Basically I would want the arm rotation, to be like the head rotation. Facing the camera.


	glm::mat4 CurrentNodeTransform;
	CopyaiMat(&this->getScene()->mRootNode->FindNode(boneName.c_str())->mTransformation, CurrentNodeTransform);

	//glm::mat4 newRotation = glm::rotate(angle, glm::vec3(axis.x, axis.y, axis.z));
	glm::mat4 newRotation = glm::rotate(angle, glm::vec3(0.0, 0.0, 1.0));

	// NEED GLOBAL ROTATION
	//CurrentNodeTransform = newRotation * CurrentNodeTransform;
	CurrentNodeTransform = (CurrentNodeTransform * newRotation);

	CopyGlMatToAiMat(CurrentNodeTransform, this->getScene()->mRootNode->FindNode(boneName.c_str())->mTransformation);

Basically I fetch the local rotation of the joint, rotate it, and apply it back to the heirarchy of the rig.

How would I get it so it matches the axis of the “View”?

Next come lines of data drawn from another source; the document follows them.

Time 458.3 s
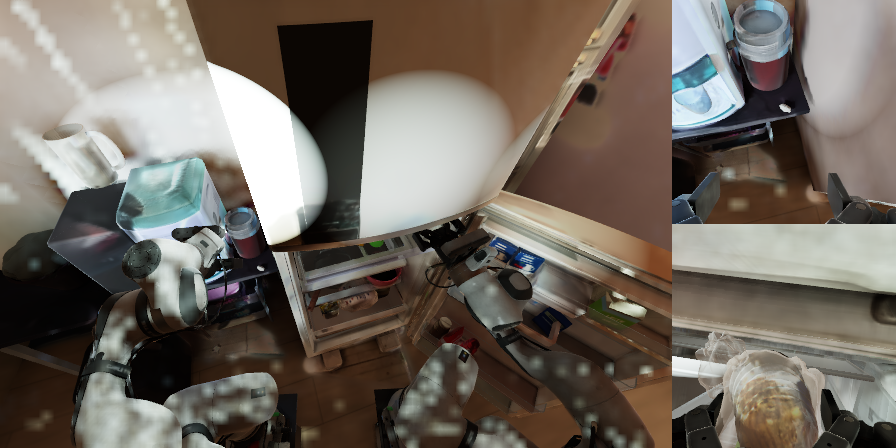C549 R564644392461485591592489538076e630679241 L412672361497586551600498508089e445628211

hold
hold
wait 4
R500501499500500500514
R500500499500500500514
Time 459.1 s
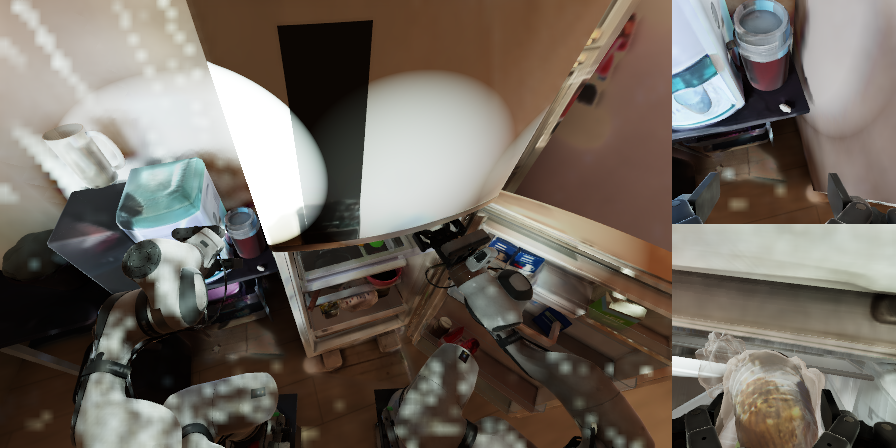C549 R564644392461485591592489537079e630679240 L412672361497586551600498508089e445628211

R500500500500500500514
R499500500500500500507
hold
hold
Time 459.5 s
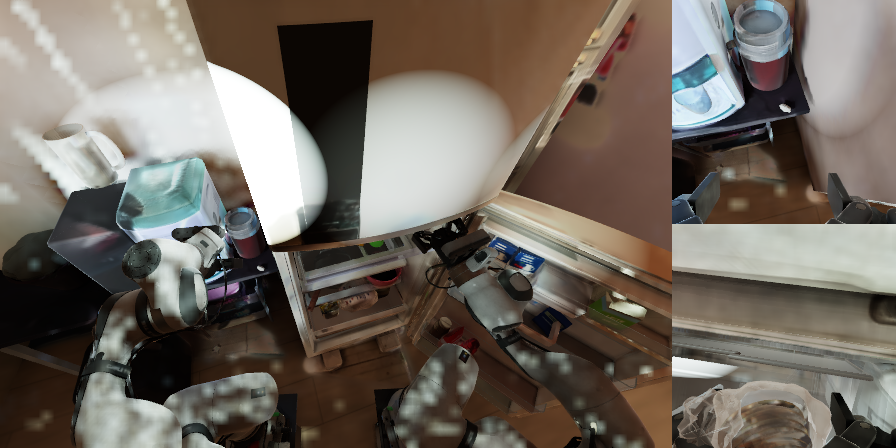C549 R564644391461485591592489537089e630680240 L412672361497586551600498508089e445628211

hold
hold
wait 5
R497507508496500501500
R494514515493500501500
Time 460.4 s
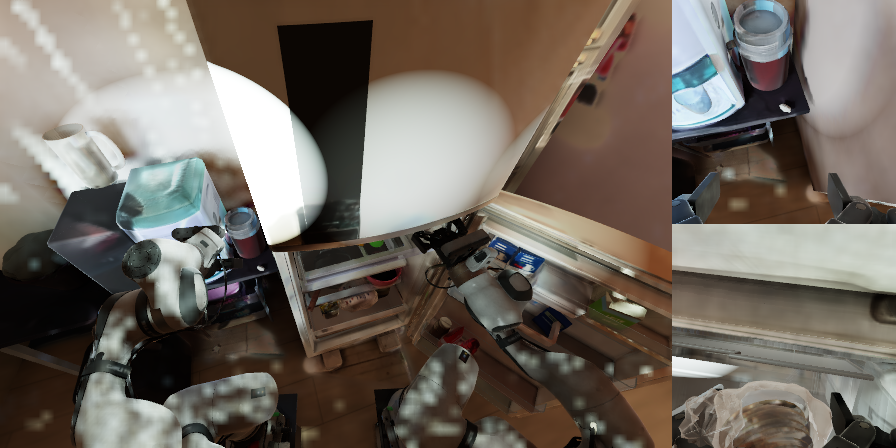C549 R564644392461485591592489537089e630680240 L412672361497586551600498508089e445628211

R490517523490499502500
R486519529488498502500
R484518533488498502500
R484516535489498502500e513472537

Obtain the transformation from bone space to view space (i.e. the view transformation multiplied by the global bone transformation). Invert it to get the transformation from view space to bone space. Transform the vector (0,0,1,0) by the inverse to get the bone-space rotation axis.

I tried this:


	glm::mat4 BoneToView = View * CurrentNodeTransform;
	glm::mat4 BoneToViewInverse = glm::inverse(BoneToView);
	glm::vec4 BoneSpaceRotationAxis = BoneToViewInverse * glm::vec4(0, 0, 1, 0);
	glm::mat4 newRotation = glm::rotate(angle, glm::vec3(BoneSpaceRotationAxis));

	CurrentNodeTransform = CurrentNodeTransform * newRotation;

And doesn’t appear to work, I’ll swap around the multiplications in case I got the order wrong. Did you mean something else by “Transform the vector (0,0,1,0) by the inverse to get the bone-space rotation axis.” then multiplying it?

e: For example trying to rotate the Leg; I get {0, -0.99, 0.1} (rounding down slightly) as the resulting axis of rotation, but still appears to rotate about it’s Y axis, do I need to normalize it?

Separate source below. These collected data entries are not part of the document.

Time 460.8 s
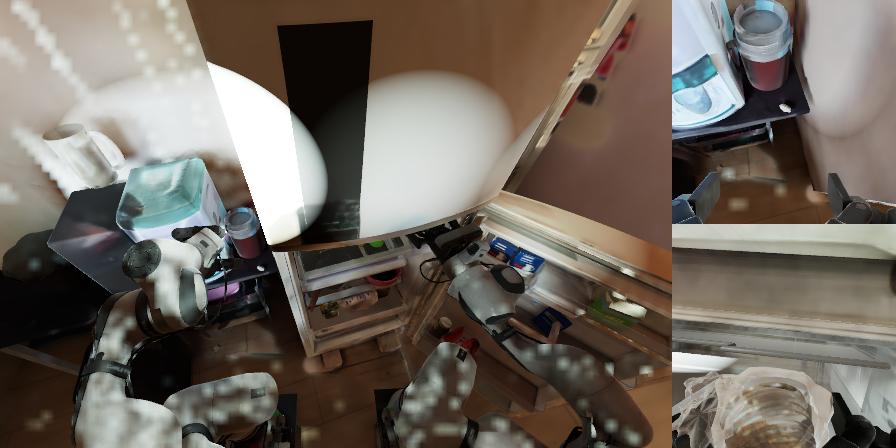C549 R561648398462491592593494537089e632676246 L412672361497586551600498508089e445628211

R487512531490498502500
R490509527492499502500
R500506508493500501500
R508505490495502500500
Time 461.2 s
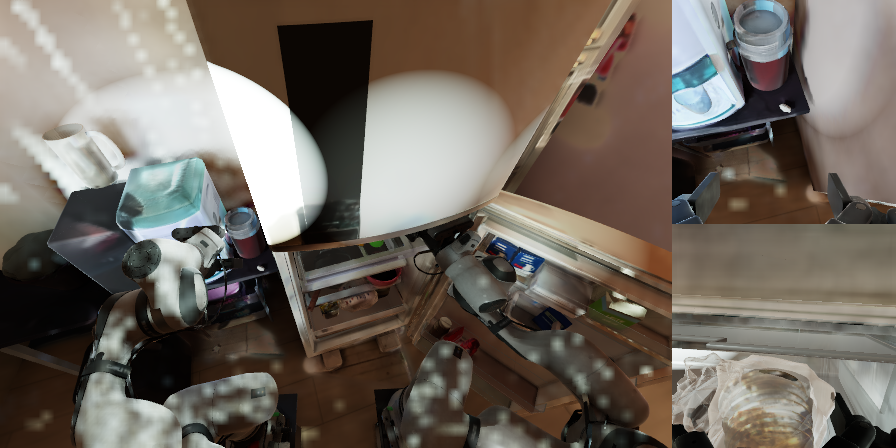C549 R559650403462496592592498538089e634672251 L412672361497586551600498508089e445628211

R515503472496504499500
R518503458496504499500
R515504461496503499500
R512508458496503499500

Oh and just in case I’ll also go and reexport my model in case I was playing with the Bone rolls.

result:


The rotations still seem relative to their Y (lengthwise) axis.


This is with glm::vec4(0, 1, 0, 0); as the vector I am multiplying BoneToViewInverse by.

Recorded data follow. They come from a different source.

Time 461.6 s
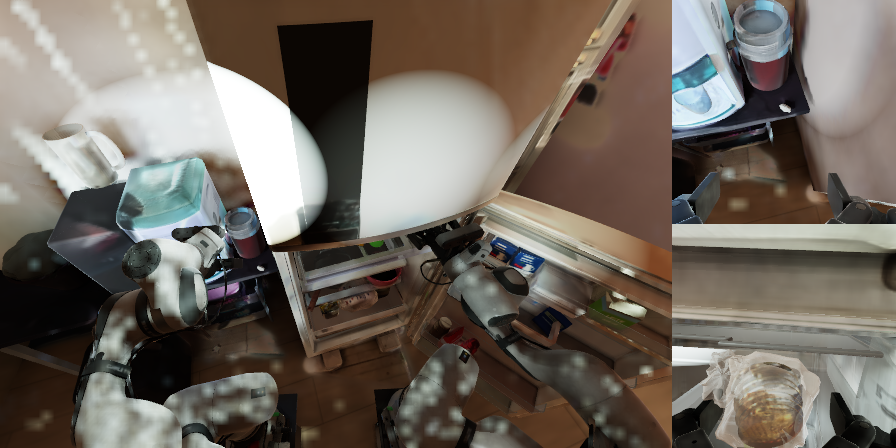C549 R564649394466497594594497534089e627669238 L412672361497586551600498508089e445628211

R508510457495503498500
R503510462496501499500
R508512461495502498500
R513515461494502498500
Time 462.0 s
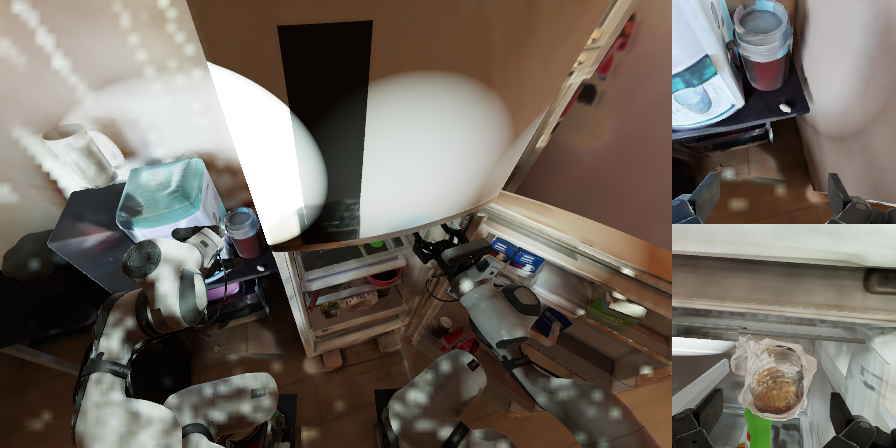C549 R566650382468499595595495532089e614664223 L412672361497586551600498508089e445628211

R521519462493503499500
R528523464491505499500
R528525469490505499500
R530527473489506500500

Circles are if it’s rotating as though it were facing the screen, lines otherwise to show that its rotating about that line.

Got it.


glm::mat4 LocalNodeTransform;
glm::mat4 GlobalNodeTransform;
CopyaiMat(&this->getScene()->mRootNode->FindNode(boneName.c_str())
->mTransformation, LocalNodeTransform);
FindBone(boneName, this->getScene()->mRootNode, glm::mat4(1.0), GlobalNodeTransform);
//glm::mat4 newRotation = glm::rotate(angle, glm::vec3(axis.x, axis.y, axis.z));


glm::mat4 View = glm::lookAt(
    glm::vec3(0, 0, 1), // Camera in World Space
    glm::vec3(0, 0, 0), // and looks at 
    glm::vec3(0, 1, 0)  // Head is up (set to 0,-1,0 to look upside-down)
    );

// NEED GLOBAL ROTATION
//CurrentNodeTransform = newRotation * CurrentNodeTransform;
//CurrentNodeTransform = (CurrentNodeTransform * newRotation);

glm::mat4 BoneToView = GlobalNodeTransform * View;
glm::mat4 BoneToViewInverse = glm::inverse(BoneToView);
glm::vec4 BoneSpaceRotationAxis = BoneToViewInverse * glm::vec4(0, 0, 1, 0);
printf("Printing BoneSpaceRotationAxis");
PrintVector3(glm::normalize(BoneSpaceRotationAxis));
glm::mat4 newRotation = glm::rotate(angle, 
glm::normalize(glm::vec3(BoneSpaceRotationAxis)));

LocalNodeTransform = LocalNodeTransform * newRotation;

CopyGlMatToAiMat(LocalNodeTransform, this->getScene()->mRootNode->
FindNode(boneName.c_str())->mTransformation);

Somehow I screwed up that second to last line.